26. The factual matrix of the present case involved the purported exercise of a statutory power which the Applicants tacitly complained interfered with their fundamental rights. Although the evidence was in documentary terms understandably somewhat unclear, it appeared to me that they likely had valuable contractual arrangements with the Agent, conditional upon the Respondent’s favourable vetting decision, which arrangements would (if the negative decision was valid) effectively disappear. Moreover, the Applicants were Bermudians and belonged to Bermuda for the purposes of section 11 (5) of the Bermuda Constitution. Just over two weeks before the hearing of the present application, I had ruled in Melvern Williams-v- Minister of Home Affairs [2015] SC (Bda) Civ (15 July 2015) that persons who belong to Bermuda enjoy a fundamental right not simply to reside in Bermuda but also to make a living here. Accordingly, I considered that the permit-granting power should be construed so far as possible in a manner which was consistent with upholding rather than restricting the constitutional right of Bermudians to make a living in the country to which they belong. And the only potentially relevant (for present purposes) way in which section 11 of the Constitution permits laws to interfere with this fundamental right is if they fall within the following exception: “(2) Nothing contained in or done under the authority of any law shall be held to be inconsistent with or in contravention of this section to the extent that the law in question makes provision— (a) for the imposition of restrictions on the movement or residence in Bermuda or on the right to leave Bermuda of persons generally or any class of persons that are reasonably required— (i) in the interests of defence, public safety, public order, public morality or public health; or 12

(ii) for the purpose of protecting the rights and freedoms of other persons… ”

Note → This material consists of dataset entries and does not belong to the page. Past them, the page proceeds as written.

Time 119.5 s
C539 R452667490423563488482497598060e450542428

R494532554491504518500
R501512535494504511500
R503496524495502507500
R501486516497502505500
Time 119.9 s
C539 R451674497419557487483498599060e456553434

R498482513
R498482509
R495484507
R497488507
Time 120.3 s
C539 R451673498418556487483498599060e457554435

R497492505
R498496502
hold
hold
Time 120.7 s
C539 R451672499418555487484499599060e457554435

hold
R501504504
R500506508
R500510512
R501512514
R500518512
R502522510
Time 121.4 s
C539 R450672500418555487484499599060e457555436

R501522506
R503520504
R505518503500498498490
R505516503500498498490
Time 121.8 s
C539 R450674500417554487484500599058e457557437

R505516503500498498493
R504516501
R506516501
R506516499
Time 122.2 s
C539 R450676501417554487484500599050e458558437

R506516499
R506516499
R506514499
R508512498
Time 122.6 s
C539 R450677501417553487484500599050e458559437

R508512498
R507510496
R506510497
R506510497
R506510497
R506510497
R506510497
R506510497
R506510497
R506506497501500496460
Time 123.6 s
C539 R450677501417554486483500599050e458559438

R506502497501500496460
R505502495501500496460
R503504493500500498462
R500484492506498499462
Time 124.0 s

27. Finally, and more prosaically, by the end of the hearing I accepted that this Court ought not to completely overlook the point I initially poured scorn on when Mr. Myrie opened his response. This was the Commissioner’s very practical retort that “no one has ever complained before”. While this could never be an answer to the merits of a purely jurisdictional challenge, it was a consideration that should properly discourage the Court from adopting an overly critical appraisal of a system which has apparently been operated by various Commissioners, without controversy or formal legal challenge, for over 30 years. Accordingly, the only condition or requirement which was subjected to scrutiny was the criminal vetting one, and the following three questions of statutory interpretation arose for determination: (1) did section 1 empower the Respondent to carry out checks for criminal records on prospective Crown & Anchor table operators at all? (2) (assuming (1) were to be answered in the affirmative) did section 1 empower the Respondent to disqualify prospective Crown & Anchor table operators based on the existence of “spent” convictions notwithstanding the provisions of the Rehabilitation of Offenders Act 1977? and/or (3) did section 1 empower the Respondent to disqualify prospective Crown & Anchor table operators based on undisclosed secret intelligence ? Question (1): the validity of the criminal record checks power

28. I disposed of the present application on the assumption that section 1 does empower the Respondent to carry our criminal record checks on would-be Crown & Anchor table operators. This assumption seemed to be justified for the following reasons: (a) section 1 empowers the Commissioner of Police to grant permits for a form of gambling which is otherwise unlawful if carried out on licensed premises. The power is contained in a provision defining “unlawful game”. Section 40(1)(c) of the Act makes it an offence for a licensed person to permit “the playing of any unlawful game on his licensed premises”; (b) gambling on licensed premises is an activity regulated by the Act. The Act expressly provides that both the licensee and any manager should be “fit and proper persons” (section 15(1)(a)(i),(ii)). Persons who are convicted of certain specified offences are disqualified from holding licenses (section 10(2)). It is consistent with the scheme of the Act for gambling activities to be permitted subject similar character criteria being applied to those in charge of such activities; (c) as criminal records are maintained by the Police, and the Commissioner likely carries out CRO checks in respect of would-be liquor license 13

holders, it would be consistent with the scheme of the Act if section 1 was to be construed as conferring by necessary implication the power to carry out similar checks on prospective operators of Crown & Anchor tables, each of whom would be a ‘manager’ in their own right; (d) while it seemed odd that the Parliament had decided to appoint the Commissioner of Police to be a “Crown & Anchor Czar”, it would be even odder to construe section 1 as not empowering him to object to either: (i) (ii) the grant of a permit to an applicant with a criminal record; or the operation of Crown & Anchor tables by persons with a criminal record. Question 2: the power to take into account spent convictions

29. Mr. Mussenden advanced the irresistible legal and factual argument that the Applicants’ CRO forms disclosed only convictions which fell within the protective parameters of section 1 of the Rehabilitation of Offenders Act 1977. Section 1 provides that where a person has been convicted of offences which are not excluded from the operation of the Act (e.g. offences resulting in terms of imprisonment of more than three years and indeterminate sentences) and seven years has elapsed since his release from prison or conviction (whichever is the latest), those convictions shall be treated as “spent” and the person treated as “a rehabilitated person”.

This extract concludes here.